Помимо истории с автомобильным номером, была еще такая. Летом тот же Дмитрий Андреенко приезжал погостить в Москву. И мы поехали на Лосиный остров. Погуляли 20 минут, делать там нечего, пошли на МЦК. А там — полицейские. И они начинают: «Что вы там делали? Давайте телефоны». Смотрят все переписки, «Яндекс Карты». Я сначала решил, что они по политической теме ищут, но потом понял, что искали про закладки.
И вот такие моменты теперь постоянно. Возникает чувство, что могут в любой момент прийти за кем угодно, система может что-то с тобой сделать. Просто у кого-то это вызывает ненависть, а у меня, скорее, страх. Тревогу такую. Ничего хорошего в этом я не вижу.
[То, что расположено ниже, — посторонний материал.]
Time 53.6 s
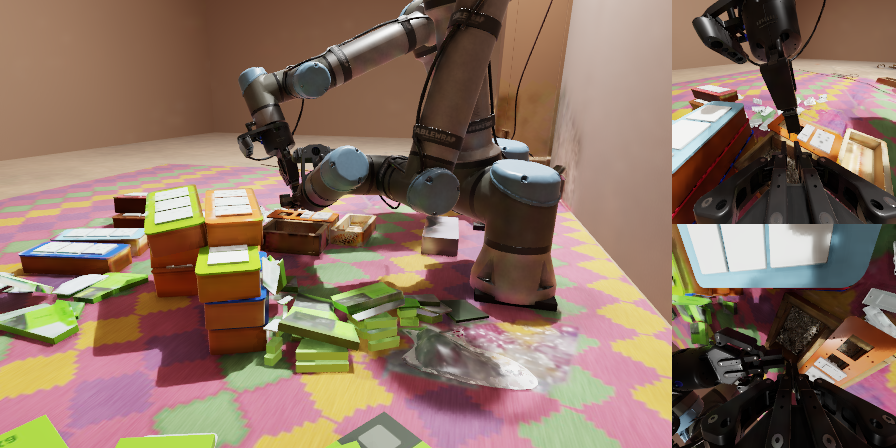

Считаю, что если двигаться по этому пути, буквально через 10 лет в России все будет очень плохо.
А я не хочу уезжать: мне нравится мой двор, мой пруд. Не знаю, что еще сказать. «Русское поле экспериментов» (название еще одной песни, а также альбома «Гражданской обороны» — ОВД-Инфо). В общем, все так печально.